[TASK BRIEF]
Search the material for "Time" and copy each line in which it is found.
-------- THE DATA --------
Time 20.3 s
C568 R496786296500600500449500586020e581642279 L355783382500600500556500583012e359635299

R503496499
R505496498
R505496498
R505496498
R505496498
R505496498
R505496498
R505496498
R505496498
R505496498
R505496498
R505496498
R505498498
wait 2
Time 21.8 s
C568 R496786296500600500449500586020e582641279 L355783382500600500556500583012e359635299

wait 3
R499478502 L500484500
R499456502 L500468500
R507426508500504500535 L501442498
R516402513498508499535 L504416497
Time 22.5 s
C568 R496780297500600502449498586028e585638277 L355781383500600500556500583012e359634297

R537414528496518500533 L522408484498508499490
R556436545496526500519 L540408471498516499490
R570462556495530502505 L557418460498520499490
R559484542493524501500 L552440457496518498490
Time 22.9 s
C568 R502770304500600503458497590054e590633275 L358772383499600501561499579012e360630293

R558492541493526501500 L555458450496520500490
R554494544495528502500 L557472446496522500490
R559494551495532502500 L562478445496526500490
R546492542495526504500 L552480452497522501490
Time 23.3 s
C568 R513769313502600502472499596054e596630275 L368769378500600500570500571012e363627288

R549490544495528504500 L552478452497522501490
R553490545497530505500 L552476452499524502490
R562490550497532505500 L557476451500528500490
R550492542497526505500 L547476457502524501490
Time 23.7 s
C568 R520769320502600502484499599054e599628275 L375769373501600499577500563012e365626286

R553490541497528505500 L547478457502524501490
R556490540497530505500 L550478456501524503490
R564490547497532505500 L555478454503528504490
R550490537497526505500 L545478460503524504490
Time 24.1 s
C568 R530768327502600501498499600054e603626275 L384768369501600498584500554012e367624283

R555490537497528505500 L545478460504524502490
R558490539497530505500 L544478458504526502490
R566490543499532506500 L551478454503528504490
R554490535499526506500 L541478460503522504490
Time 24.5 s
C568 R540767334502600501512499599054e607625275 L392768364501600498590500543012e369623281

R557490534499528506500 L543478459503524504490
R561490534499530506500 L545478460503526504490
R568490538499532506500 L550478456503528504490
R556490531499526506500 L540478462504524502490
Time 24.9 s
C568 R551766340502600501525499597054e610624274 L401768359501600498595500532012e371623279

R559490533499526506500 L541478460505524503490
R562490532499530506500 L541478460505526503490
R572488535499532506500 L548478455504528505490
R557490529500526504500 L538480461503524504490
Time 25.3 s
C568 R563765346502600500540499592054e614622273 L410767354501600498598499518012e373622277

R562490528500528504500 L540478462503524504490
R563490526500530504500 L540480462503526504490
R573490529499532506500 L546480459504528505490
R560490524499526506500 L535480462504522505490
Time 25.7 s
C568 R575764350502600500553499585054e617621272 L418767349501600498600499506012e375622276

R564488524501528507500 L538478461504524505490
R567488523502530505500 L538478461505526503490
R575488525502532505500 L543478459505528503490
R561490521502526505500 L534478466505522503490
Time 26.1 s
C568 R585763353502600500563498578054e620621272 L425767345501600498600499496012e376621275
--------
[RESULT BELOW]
Time 20.3 s
Time 21.8 s
Time 22.5 s
Time 22.9 s
Time 23.3 s
Time 23.7 s
Time 24.1 s
Time 24.5 s
Time 24.9 s
Time 25.3 s
Time 25.7 s
Time 26.1 s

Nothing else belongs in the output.